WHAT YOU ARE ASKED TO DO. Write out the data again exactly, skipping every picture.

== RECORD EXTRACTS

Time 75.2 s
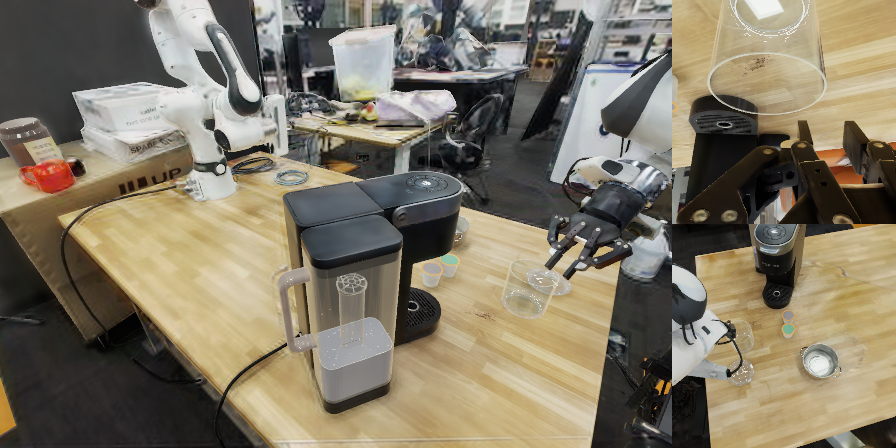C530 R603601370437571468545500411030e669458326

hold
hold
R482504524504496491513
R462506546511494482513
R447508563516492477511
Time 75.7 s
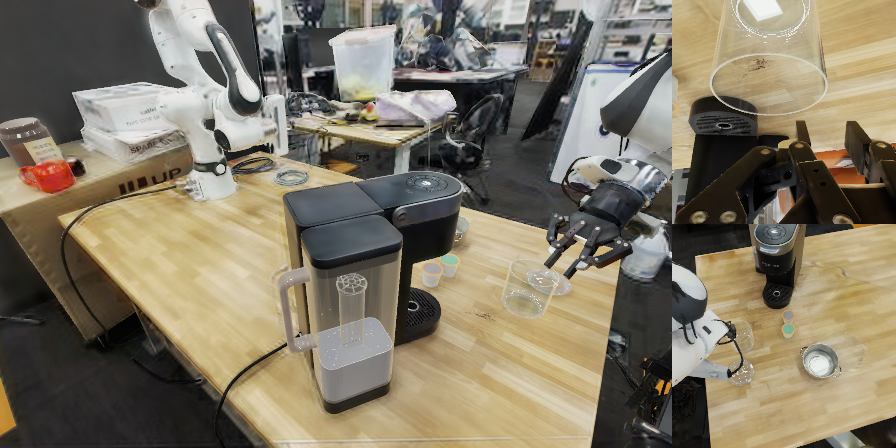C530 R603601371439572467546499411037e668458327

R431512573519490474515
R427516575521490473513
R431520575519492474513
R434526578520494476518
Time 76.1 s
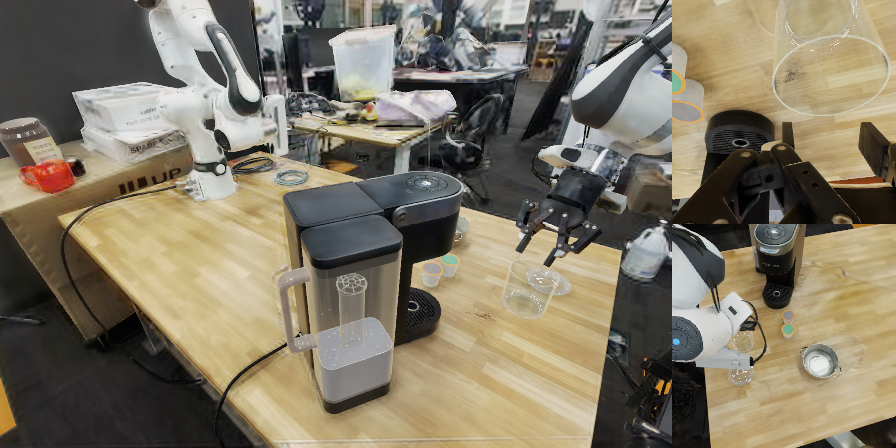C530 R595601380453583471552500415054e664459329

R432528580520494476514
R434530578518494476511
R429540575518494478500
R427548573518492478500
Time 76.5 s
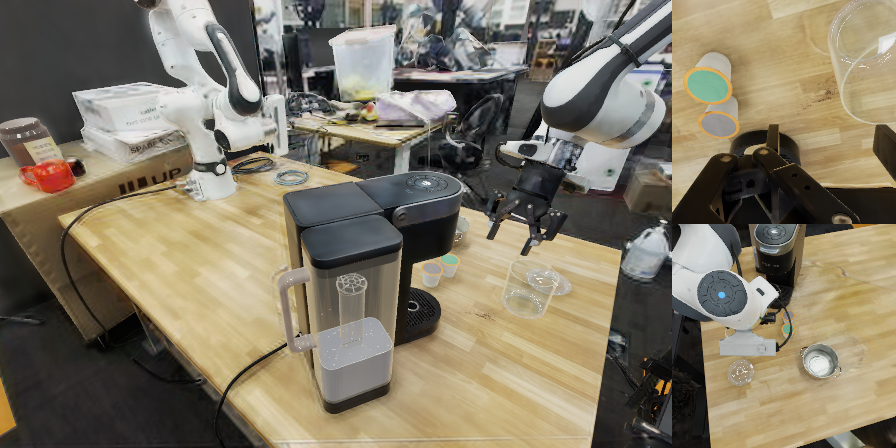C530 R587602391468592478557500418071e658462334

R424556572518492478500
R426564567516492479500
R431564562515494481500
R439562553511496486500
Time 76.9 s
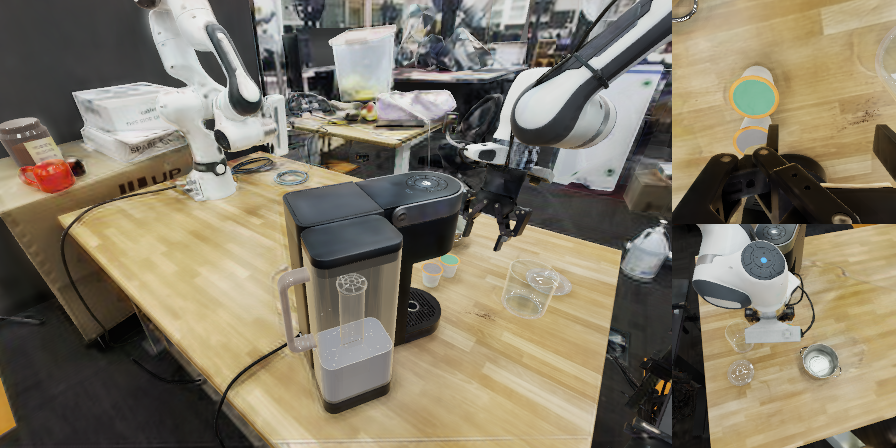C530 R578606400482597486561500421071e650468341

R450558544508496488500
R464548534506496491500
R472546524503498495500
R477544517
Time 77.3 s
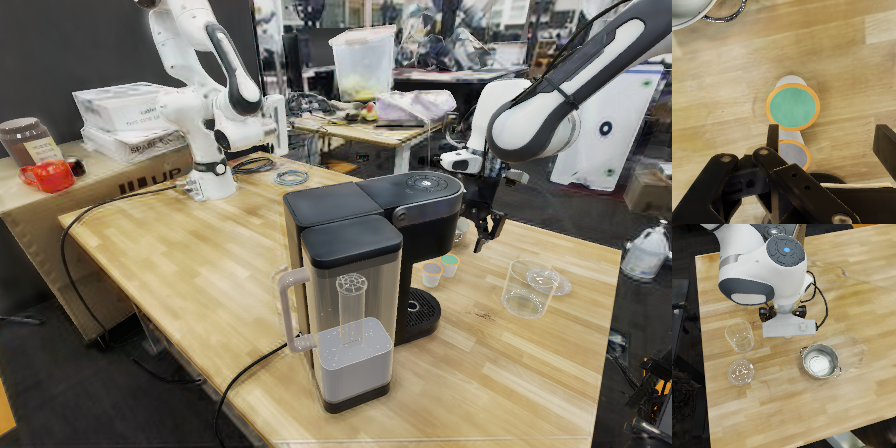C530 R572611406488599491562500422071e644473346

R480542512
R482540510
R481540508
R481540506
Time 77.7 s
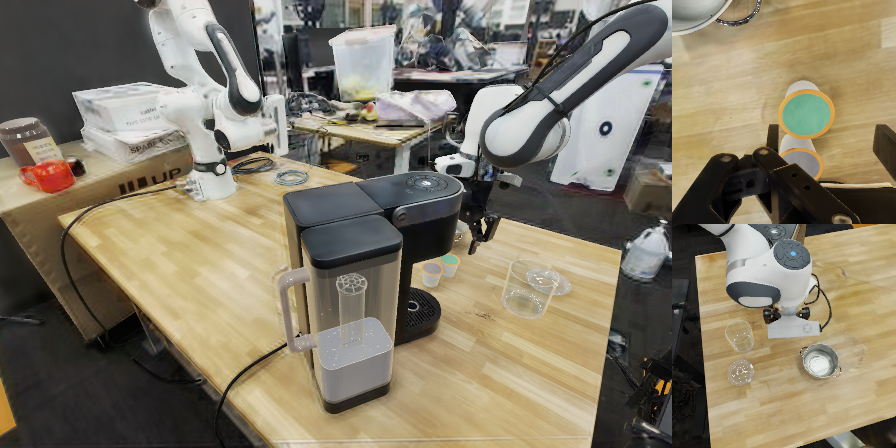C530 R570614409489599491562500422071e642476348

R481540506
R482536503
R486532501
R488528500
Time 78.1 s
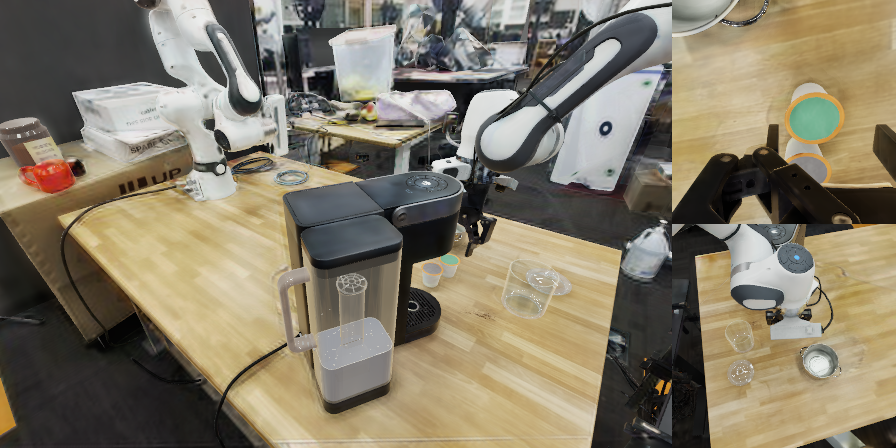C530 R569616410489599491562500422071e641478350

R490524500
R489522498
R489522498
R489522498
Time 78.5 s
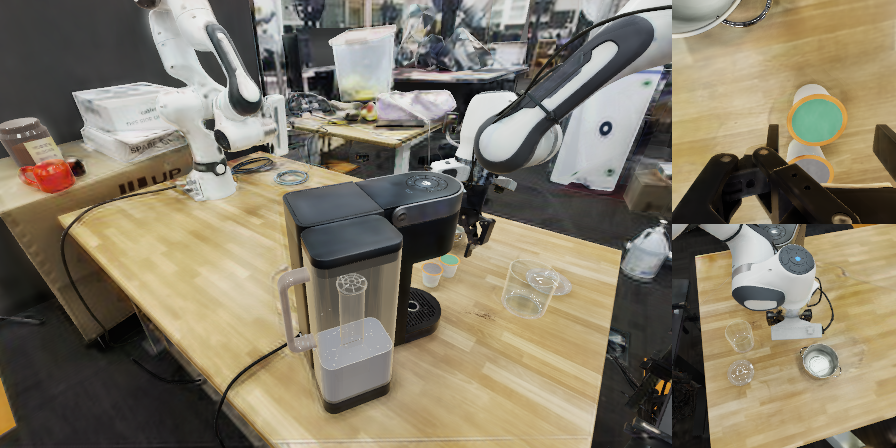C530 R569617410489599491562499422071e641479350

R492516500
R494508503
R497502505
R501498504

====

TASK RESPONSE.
Time 75.2 s
C530 R603601370437571468545500411030e669458326

hold
hold
R482504524504496491513
R462506546511494482513
R447508563516492477511
Time 75.7 s
C530 R603601371439572467546499411037e668458327

R431512573519490474515
R427516575521490473513
R431520575519492474513
R434526578520494476518
Time 76.1 s
C530 R595601380453583471552500415054e664459329

R432528580520494476514
R434530578518494476511
R429540575518494478500
R427548573518492478500
Time 76.5 s
C530 R587602391468592478557500418071e658462334

R424556572518492478500
R426564567516492479500
R431564562515494481500
R439562553511496486500
Time 76.9 s
C530 R578606400482597486561500421071e650468341

R450558544508496488500
R464548534506496491500
R472546524503498495500
R477544517
Time 77.3 s
C530 R572611406488599491562500422071e644473346

R480542512
R482540510
R481540508
R481540506
Time 77.7 s
C530 R570614409489599491562500422071e642476348

R481540506
R482536503
R486532501
R488528500
Time 78.1 s
C530 R569616410489599491562500422071e641478350

R490524500
R489522498
R489522498
R489522498
Time 78.5 s
C530 R569617410489599491562499422071e641479350

R492516500
R494508503
R497502505
R501498504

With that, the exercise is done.